Scientists Plan to Produce Meat from the Air

The San Francisco-based company proposes to make meat from water, air, and minerals. A young startup called Air Protein announced the creation of the first-ever “air-based” artificial meat, writes “Agro-Center”.

The company was inspired by NASA’s idea from ​​the 1960s, which was to use astronauts’ carbon dioxide to convert microorganisms into food, according to the New York Post. At the heart of that development were microorganisms-hydrogenotrophs, which, in the presence of hydrogen, turn carbon dioxide to methane. Then, the energy produced allows creating the necessary proteins, components of meat.

The mission of Air Protein is to feed people with air protein products. According to a press release on the company’s website, the protein in their meat is produced by natural processes and “completely free from the use of pesticides, herbicides, hormones or antibiotics”.

The elements found in the air are used and converted into a nutrient-rich protein with the same amino acid profile as the animal protein, which contains B vitamins.

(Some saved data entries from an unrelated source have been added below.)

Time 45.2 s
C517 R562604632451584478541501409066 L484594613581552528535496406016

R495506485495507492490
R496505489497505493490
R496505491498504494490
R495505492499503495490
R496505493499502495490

The product looks like a light brown powder and has a “neutral taste” “. Although it is difficult to call it whole meat, according to representatives of the startup, it can be mixed with other ingredients and used for cooking full meals or used as an ingredient in protein bars and cocktails.

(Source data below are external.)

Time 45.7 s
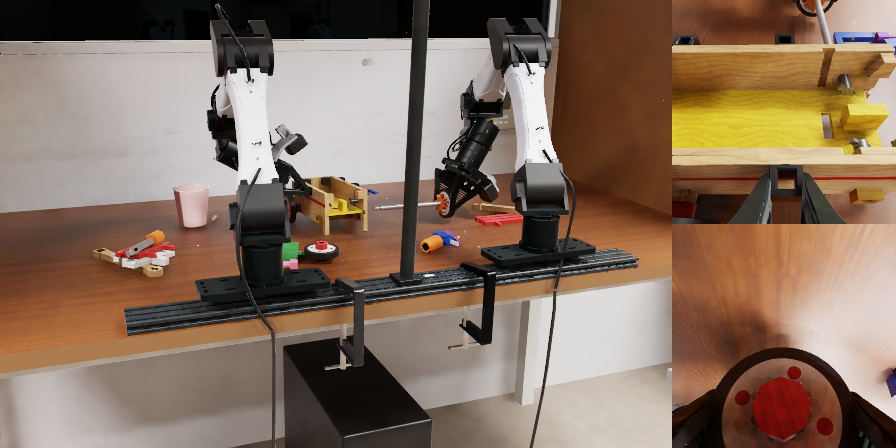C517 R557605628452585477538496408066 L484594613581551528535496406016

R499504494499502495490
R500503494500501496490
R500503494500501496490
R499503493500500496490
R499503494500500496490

Air Protein plans to produce such foods as vegan burgers, protein-rich pasta, flakes, and drinks within hours, regardless of season and weather conditions.

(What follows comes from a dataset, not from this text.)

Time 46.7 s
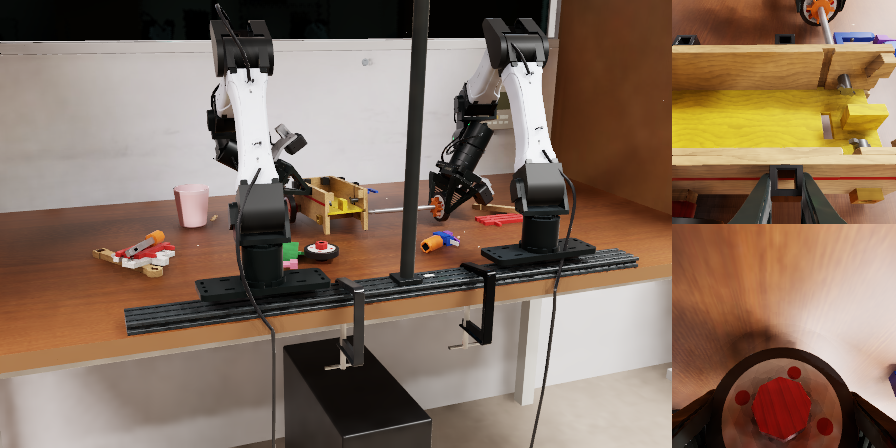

“The statistics are clear. Our resources are under extreme stress, as evidenced by the fires in Amazon forests, deforestation, and increasing drought. We need to produce more food with less dependence on agricultural and water resources. Air-based meat solves these and other problems,”

said Air Protein CEO Lisa Inded, an associate at Berkeley University.

“We believe that air-based meat is a revolution that will help solve food problems of the next generation without harming nature.”

Let’s recall that earlier scientists reproduced the texture of artificial meat and refuted the long-standing claim that red and processed meat is bad for health.